孔子讲《诗经》的功用,除了“可以兴,可以观,可以群,可以怨。”之外还有“多识于鸟兽草木之名”,古人生于郊野耕于田亩,三月柔软的桑条随风摇曳,五月里斯螽股翅相摩而鸣,十月蟋蟀避寒于床下,并不是上古的歌者着意炫耀博学,只是那便是当日的生活。今天的我们远离了丛林溪壑,我们的知识结构里就只发达了电器电脑的复杂用法,储存了股票涨落汇率升降,积累了明星绯闻国际争端,丛林竞争演化成了办公室的游戏规则,我们不再知道我们的来处。
草木鸟兽之名,遂成了被遗忘的前世记忆。
绝世好对
龙津路上有一间开记甜品,以前住在那条路上的时候,每每踱进去吃碗绿豆沙或者红豆伴雪糕,觉得日子无比滋润。一日突然发现,门口竟是幅佳对,上联是:豆藉火攻衣脱绿,下联对:沙因水滚色浮红,廖廖两笔,将水火齐攻豆滚沙浮的情形娓娓道来,首先是意思好,本分、贴切,完全脱离了财源广进客似云来的俗气,其次是对仗工稳,而且用的都是平常字句,一点也不见勉强。最妙的是,短短十四个字,把小店的招牌甜品“红绿豆沙”嵌了进去,一头一尾左呼右应。因为这幅妙联,觉得甜品也沾了风雅。

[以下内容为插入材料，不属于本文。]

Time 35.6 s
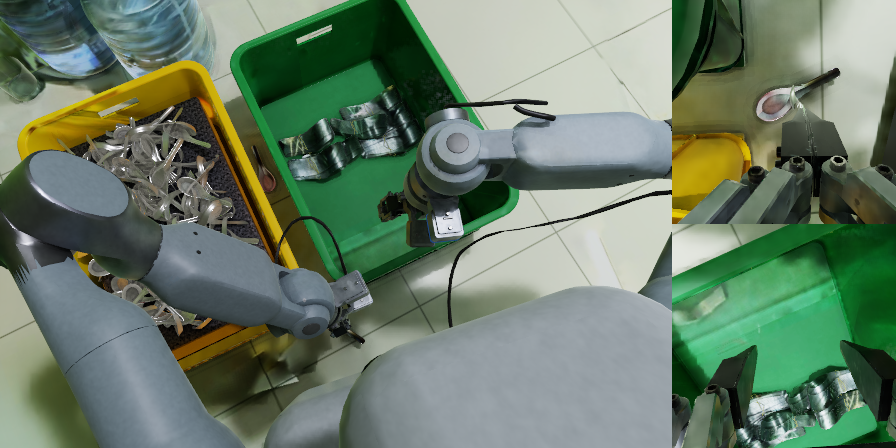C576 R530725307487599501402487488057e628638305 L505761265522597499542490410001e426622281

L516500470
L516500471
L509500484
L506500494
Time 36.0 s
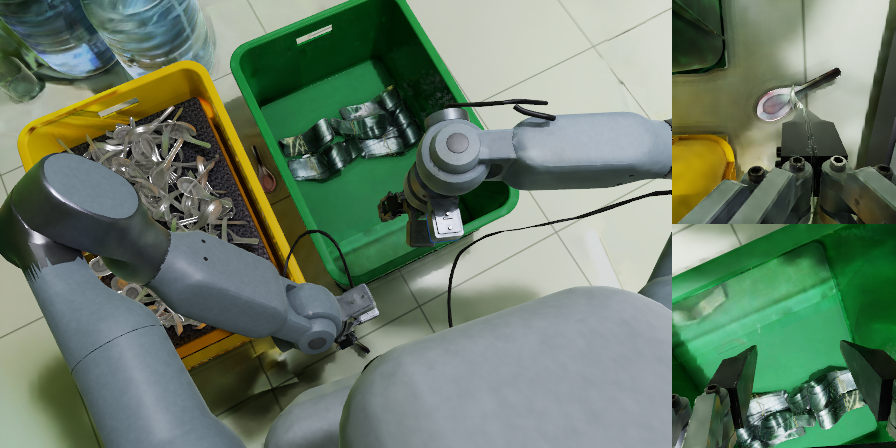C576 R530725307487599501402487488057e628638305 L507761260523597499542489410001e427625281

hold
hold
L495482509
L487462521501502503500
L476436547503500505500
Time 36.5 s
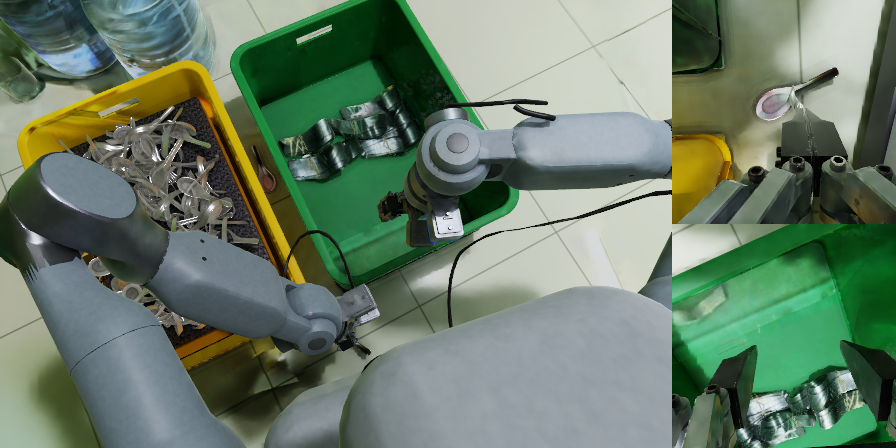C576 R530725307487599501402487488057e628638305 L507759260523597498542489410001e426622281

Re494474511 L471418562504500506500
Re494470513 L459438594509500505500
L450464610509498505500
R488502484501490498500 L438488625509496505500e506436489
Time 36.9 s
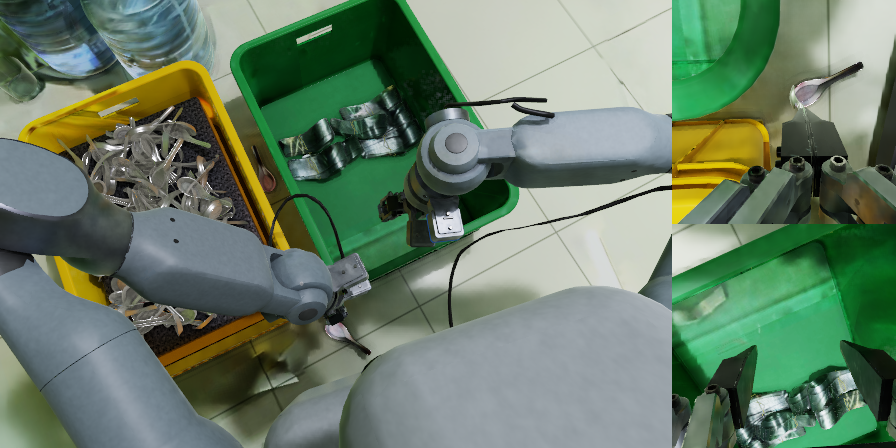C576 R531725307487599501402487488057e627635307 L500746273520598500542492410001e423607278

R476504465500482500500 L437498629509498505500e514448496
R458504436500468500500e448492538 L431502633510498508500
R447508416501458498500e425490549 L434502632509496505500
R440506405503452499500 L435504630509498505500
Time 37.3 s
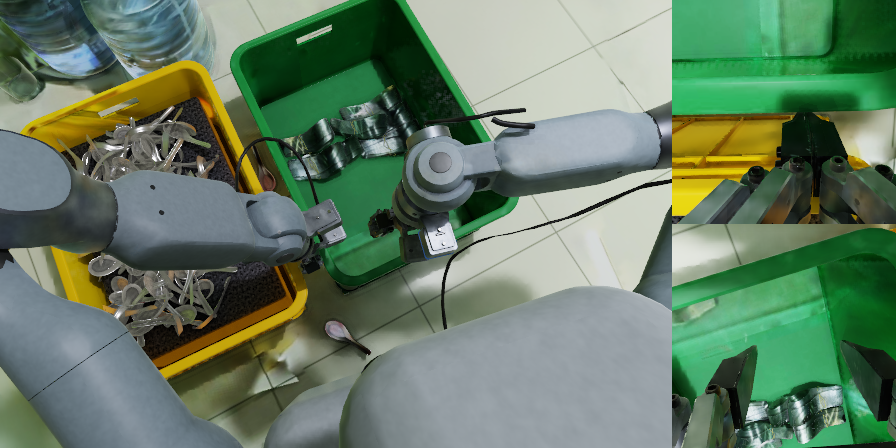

从前的私塾对对子是基本功,从浅的“桃红”对“柳绿”,“飞鸟”对“鸣禽”,到传为佳话的“祖冲之”对“孙行者”,这是非常有趣的文字游戏。中国古代并没有古希腊那样专门的语法课程,就是用对对子的方法把基础的语法、词汇、语音教育融汇其中。我自己曾经手抄过一本叫作《声律启蒙》的书,是过去训练儿童应对,掌握声韵格律的启蒙读物。按韵分编,包罗天文、地理、花木、鸟兽、人物、器物等的虚实应对。从单字对到双字对,三字对、五字对、七字对到十一字对,声韵协调,琅琅上口。
朋友送我一本《世说新声》,作者冬春轩老先生曾是澳门日报的资深校对,旧学功底极佳,这集子是他在报纸上的专栏随笔,篇幅短小,多是些街谈巷议,最妙的是每篇收束,都是一段对仗工整的韵文,很多是摹仿《声律启蒙》的格式,不避俚俗,极之活泼有趣,比如一则讽刺假货泛滥的:姓对氏,贾对甄,旧事对新闻。文凭对学历,葬殓对婚姻,唉吔称老窦,雾水认夫人。酱醋充头多流野,油盐仿效欠正纯……如今能写这样文字的人是买少见少了。尤其难得老先生不避俚俗,粤方言信手拈来入对,可见不是单会掉书袋,世事洞明,人情练达。
日前饭桌上与送书的朋友闲聊,听得两幅佳联,如同拾到件宝,忍不住四处宣讲。一幅大俗:一拳打出眼火,对面睇到牙烟。“牙烟”是广州方言,即牙上的烟渍,“牙烟”对“眼火”,十分贴切。另一幅更有趣:五月黄梅天,三星白兰地。这是三十年代上海一家报纸公开征集的对联,乍一看上下两联风马牛不相及,但仔细考究,竟处处工稳,人称“无情对”。有人怀疑此事为当年的张裕公司居中“炒作”,因为查无实据,终成悬案。